The above calculation may not yield a great deal of intuition on the origin of CCZ transversality. A deeper understanding is reached by learning about a generalised notion of triorthogonal codes. Bravyi and Haah gave the original conception of triorthogonal codes to construct codes where the transversal gate is a logical T . In our synthillation paper, we showed that this notion can be generalised to explain transversality of all gates in the Clifford hierarchy. While this proof encompasses CCZ gates, the proof’s generality may obscure the applicability to the above colour code. So let me paraphrase the argument for this special case (and slightly modify for a colored lattice). To get a CCZ logical we need:

  1. All the X logical operators have support on an equal number of black and white vertices;
  2. For any pair of X logical operators, the common support contains an equal number of black and white vertices;
  3. For any trio of X logical operators, the common support contains an unequal number of black and white vertices, with the difference between an odd number;

One can easily check these conditions are satisfied on the cube unit cell. There are some additional demands on the X stabilisers, but these are very similar to the demands for transversality of a T-gate.

I also promised a connection to gate-synthesis, and this will explain why the code has 8 qubits! There are various papers (e.g. Amy and Mosca) that explain how to unitarily compose T gates with CNOT gates to implement any gate in the 3rd level of the Clifford hierarchy. For the CCZ gate, it is well known that 7 T-gates are optimal (at least without using any special tricks). Furthermore, this can be implemented in T-depth one (all 7 T gate are performed simultaneously) provided we use some ancillary qubits (first shown by Selinger). The CNOT gates preceding the T gates can be interpreted as an encoding unitary into some quantum code. However, the codes used by optimal gate-synthesis have no X-stabilisers, and so are distance one. The strategy me and Mark pursued was to take this trivial code and pad it out with extra qubits and extra stabilisers without harming its transversality properties. It transpires that for a circuit composed of solely CCZ gates (possibly very many CCZ gates), this padding is possible using only 1 additional qubit. Therefore, there is an error protected code using only one more qubit than optimal unitary gate-synthesis. 7+1=8, which explains the relation between the 8 qubit code and CCZ (which requires 7 T-gates). This post is skimming many details, but hopefully conveys a taste of the underlying mathematics. The full gory details appear in Example IV.1 of our paper.

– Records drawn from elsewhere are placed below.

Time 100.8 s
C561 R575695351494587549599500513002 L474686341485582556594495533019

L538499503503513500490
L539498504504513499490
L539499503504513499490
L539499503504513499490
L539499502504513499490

Earlier in the post, I also alluded to higher distance colour codes. Here I was referring to unfolding the colour code by Kubica, Yoshida and Pastawski. This is a neat paper on the correspondence between colour codes and surface codes. However, buried within the paper is the observation that 3D colour codes (of large distance) can have CCZ transversality of the above nature. An important point is that the bulk lattice of a 3D colour code must be 4-valent, and this can only be violated at boundaries and defects. Therefore, these larger colour codes are not cubic lattices (which would be 6-valent in the bulk). However, the boundary conditions have some geometry and Kubica and company fix these boundaries to be cubic. Hence, we see that the smallest interesting colour code corresponds is an instance of this family of codes where the set of bulk qubits is empty. All qubits sit on the boundary.

This covers everything I wanted to say here. It has been a longer and more technical post than usual. But I think the connections between these different topics and papers is interesting and worth pointing out.